Eğemenlikmiş, halkmış halklarmış, devletmiş de kırmızı çizgileri varmış masalları ile uyutulmak istemediğimizdir”.


Değerli okurlarım,
Yukarıda okuduğunuz masal, kendini ilerici takdim etmeye ve çok yakın bir geçmişte bazı goncolozların yaptığı gibi kendini birilerine inandırıp günün birinde bir koltuk sahibi olmak için yanıp tutuşan ve şahsi kaprisleri uğruna Türk halkını arkadan gammazlamaya çalışan bir aptal kadının anlattığı masaldır.
Hani atalarımız diyordu ya, “Karşındaki ne kadar yalvarsa, ona yardım ederken temkinli ol, çünkü gün gelir seni arkadan hançerlemekten asla geri kalmaz”.
Zavallı aptal kadın, kendi bindiğin dalı kesmek istersin de, benim bindiğim dalı kesmeye nasıl cüret edebiliyorsun ki?
Bu gün dünyada olup bitenlerden bu kadar bihaber isen, evine saklan da kimse seni görmesin.

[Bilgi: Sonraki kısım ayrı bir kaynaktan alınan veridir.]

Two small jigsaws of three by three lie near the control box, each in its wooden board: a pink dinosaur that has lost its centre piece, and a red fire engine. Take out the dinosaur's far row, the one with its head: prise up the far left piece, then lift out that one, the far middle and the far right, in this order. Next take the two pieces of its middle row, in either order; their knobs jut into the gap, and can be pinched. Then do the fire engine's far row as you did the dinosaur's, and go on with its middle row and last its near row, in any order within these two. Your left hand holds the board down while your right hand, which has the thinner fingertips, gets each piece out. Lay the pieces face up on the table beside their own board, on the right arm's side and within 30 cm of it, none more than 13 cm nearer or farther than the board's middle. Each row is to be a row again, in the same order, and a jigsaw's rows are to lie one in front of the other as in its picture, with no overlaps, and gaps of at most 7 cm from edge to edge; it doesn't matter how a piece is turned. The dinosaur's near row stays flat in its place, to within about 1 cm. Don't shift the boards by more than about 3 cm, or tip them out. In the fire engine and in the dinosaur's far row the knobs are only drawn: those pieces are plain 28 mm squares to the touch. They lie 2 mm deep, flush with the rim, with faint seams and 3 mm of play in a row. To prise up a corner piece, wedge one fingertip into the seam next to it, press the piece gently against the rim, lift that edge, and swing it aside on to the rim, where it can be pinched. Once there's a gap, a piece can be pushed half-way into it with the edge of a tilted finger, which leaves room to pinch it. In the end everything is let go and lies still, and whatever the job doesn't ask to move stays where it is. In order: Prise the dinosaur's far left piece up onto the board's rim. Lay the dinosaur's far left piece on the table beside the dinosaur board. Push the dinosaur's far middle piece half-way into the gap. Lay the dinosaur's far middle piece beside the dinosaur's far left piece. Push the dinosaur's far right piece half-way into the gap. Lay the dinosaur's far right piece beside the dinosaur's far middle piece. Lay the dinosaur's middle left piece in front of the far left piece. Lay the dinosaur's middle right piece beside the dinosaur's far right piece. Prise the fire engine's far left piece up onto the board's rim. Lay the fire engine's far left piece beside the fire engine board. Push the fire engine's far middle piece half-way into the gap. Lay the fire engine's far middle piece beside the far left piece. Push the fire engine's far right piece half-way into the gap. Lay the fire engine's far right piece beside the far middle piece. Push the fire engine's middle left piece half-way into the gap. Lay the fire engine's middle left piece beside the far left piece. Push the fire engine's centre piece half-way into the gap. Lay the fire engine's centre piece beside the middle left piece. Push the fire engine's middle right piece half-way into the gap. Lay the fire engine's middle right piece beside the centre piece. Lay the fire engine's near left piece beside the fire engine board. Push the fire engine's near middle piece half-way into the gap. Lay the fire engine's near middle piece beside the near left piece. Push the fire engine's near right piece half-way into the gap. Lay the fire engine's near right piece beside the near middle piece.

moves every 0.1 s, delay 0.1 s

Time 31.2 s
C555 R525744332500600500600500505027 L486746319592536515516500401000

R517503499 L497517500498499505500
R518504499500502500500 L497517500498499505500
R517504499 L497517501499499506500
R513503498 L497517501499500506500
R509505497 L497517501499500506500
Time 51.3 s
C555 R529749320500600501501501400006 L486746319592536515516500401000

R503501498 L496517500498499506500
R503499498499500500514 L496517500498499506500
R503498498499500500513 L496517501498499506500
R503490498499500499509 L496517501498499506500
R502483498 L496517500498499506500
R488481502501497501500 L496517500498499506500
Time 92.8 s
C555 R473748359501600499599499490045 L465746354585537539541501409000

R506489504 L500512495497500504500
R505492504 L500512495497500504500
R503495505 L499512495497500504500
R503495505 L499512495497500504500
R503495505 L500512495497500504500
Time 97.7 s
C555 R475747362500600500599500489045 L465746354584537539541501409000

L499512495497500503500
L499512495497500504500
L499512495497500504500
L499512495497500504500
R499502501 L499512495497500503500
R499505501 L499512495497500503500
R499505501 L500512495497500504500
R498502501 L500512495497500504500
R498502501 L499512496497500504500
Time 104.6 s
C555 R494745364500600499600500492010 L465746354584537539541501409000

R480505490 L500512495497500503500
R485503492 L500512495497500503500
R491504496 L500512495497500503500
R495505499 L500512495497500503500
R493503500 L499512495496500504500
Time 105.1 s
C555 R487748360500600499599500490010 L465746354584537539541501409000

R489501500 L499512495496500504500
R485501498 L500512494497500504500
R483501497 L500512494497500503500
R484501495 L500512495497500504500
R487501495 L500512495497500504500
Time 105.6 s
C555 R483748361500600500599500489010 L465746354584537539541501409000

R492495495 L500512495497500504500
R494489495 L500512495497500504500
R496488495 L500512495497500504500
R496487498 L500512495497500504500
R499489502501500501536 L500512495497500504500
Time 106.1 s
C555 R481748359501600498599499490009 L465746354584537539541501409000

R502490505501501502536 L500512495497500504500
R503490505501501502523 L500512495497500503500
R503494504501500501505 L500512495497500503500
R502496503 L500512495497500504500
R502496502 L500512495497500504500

Çünkü sen gerçekten aptalın tekisin.
Masal anlatmaya gelince,
Kıbrıs Türk halkının anlatacağı okadar masal var ki, sen bunları yaşamış olmana rağmen, kabuklu uzun ceviz uğruna bunları unutmuş görünüyorsun. Ve bilmiş ol ki bu masalı anlatmakla kabuklu uzun ceviz toplamaya çalışırken kendi halkına ihanet ediyorsun.
Benim şahsi önerim ise, susup evine kapanman ve.tek kelime etmemendir. Çünkü masalını dinledikce midem bulanıyor.